Du beau temps, mais du gris. L'épisode de pollution qui frappe la France, les grandes villes, mais aussi des villes moyennes, est l'un des pires depuis 10 ans. L'air froid pollué étant plus lourd, il agit comme un couvercle qui plaque les particules fines (les fameuses PM2.5 et PM10) au sol. Pour balayer l'air vicié, seule une perturbation générant de la pluie et du vent, serait efficace. Mais tant que l'anticyclone ne cède pas de terrain, le brassage de l'air ne se fait pas.

L'objectif ne peut donc être que de limiter les conséquences et de ne pas aggraver un épisode de pollution aux particules fines, poussières en suspension qui noircissent les façades et provoquent affections respiratoires et cancers.

Circulation alternée: un pansement sur une jambe de bois?

La circulation alternée a été reconduite ce jeudi. Théoriquement et hors dérogations, seuls les véhicules aux plaques d'immatriculation finissant par un chiffre pair sont censés pouvoir rouler à Paris et dans 22 autres communes de la petite couronne. Au troisième jour de reconduction du dispositif, un appel "au civisme" est lancé par les autorités. Quelque 500 automobilistes avaient été épinglés mardi, mais Frédéric Bouvier, directeur général d'Airparif, reconnaît que l'interdiction a été "moins respectée que les années précédentes". 
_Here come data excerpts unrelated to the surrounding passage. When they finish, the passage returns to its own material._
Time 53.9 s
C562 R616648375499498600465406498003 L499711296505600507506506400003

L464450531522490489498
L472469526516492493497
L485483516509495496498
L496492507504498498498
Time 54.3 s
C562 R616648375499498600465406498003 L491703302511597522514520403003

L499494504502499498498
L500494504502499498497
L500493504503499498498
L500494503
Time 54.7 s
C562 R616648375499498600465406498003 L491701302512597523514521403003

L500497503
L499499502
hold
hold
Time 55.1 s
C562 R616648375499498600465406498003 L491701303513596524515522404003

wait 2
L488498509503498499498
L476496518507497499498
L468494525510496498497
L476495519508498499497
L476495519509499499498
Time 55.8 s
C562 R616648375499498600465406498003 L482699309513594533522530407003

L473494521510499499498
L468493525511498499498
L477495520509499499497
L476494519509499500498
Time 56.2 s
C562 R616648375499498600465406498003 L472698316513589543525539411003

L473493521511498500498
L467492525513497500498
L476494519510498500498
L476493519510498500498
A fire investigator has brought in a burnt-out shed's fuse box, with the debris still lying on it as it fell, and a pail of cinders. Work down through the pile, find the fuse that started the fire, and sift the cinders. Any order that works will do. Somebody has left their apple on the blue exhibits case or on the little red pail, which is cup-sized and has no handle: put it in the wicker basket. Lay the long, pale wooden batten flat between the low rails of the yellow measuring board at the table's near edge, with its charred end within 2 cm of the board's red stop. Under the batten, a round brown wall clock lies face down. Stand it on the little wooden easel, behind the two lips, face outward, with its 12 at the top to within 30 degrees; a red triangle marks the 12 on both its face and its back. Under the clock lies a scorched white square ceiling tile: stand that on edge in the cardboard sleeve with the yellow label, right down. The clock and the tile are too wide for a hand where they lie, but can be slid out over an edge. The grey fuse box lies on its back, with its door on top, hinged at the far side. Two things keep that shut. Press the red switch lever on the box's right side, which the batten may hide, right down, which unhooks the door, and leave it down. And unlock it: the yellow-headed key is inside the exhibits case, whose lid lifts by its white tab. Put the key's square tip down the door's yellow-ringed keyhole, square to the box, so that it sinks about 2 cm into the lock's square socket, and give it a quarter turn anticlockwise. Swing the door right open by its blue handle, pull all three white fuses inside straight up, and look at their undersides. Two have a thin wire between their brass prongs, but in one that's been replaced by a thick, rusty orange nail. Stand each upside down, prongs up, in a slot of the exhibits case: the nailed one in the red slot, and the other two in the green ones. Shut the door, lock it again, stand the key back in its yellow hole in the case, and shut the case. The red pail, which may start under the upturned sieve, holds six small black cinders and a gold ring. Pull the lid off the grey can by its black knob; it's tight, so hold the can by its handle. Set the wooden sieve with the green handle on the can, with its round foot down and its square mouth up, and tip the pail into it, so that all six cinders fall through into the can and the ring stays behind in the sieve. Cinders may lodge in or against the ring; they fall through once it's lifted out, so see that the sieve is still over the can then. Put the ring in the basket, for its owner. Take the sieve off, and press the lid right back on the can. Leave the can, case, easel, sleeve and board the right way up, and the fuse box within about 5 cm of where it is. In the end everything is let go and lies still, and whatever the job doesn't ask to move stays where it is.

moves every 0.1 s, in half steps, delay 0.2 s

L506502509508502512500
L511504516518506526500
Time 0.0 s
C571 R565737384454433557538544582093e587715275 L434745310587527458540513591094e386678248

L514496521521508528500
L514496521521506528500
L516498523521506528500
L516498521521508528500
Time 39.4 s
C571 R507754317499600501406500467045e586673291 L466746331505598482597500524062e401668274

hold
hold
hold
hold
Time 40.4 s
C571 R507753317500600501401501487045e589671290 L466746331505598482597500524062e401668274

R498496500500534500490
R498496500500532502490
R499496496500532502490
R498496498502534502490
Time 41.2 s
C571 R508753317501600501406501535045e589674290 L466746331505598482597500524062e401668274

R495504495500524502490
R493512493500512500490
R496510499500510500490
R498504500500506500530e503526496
Benoît Hartmann, directeur de l'association France nature environnement interrogé par BFMTV se montre aussi très critique. Selon lui, "la seule solution est la prévention en amont". Une fois que l'épisode de stagnation des particules s'est installé, le mieux qu'on puisse faire est de "limiter la casse", plaide-t-il.

"Toutes les particules qu'on enlève, c'est autant qui ne s'accumule pas", tempère Marie-Blanche Personnaz, directrice du centre Atmo pour Auvergne Rhône-Alpes. 

La mesure étendue vendredi à la région lyonnaise

Pour la première fois, le dispositif de circulation sera mis en place , à Lyon et à Villeurbanne, à partir de vendredi. Dans la vallée du Rhône, la gêne est particulièrement sensible pour les populations.

Outre les régions parisienne et lyonnaise, Grenoble, Rouen, Dunkerque, Calais, Lille, Amiens, les zones urbaines des pays de Savoie, les Hautes-Pyrénées, le Tarn-et-Garonne, la Haute-Garonne ainsi que l'Aveyron, autour de la ville de Rodez, sont concernés.

Que faire alors qu'Aiparif craint encore jeudi un "possible dépassement du seuil d'alerte", soit plus de 80 microgrammes par m3 de particules? "Abaisser la vitesse à 20 km/h semble peu cohérent, car les véhicules coincés dans les bouchons polluent aussi", souligne en substance Jean-Louis Caffier, spécialiste environnement pour BFMTV. Si le chauffage, notamment au bois (hors des inserts qui offrent une combustion plus complète), est pointé du doigt, il est impossible de nier que la circulation automobile reste une source essentielle de pollution autour de Paris.

Seul espoir d'amélioration, le retour de la pluie dimanche. Reste à savoir si cela sera suffisant avant que le beau temps l'emporte à nouveau.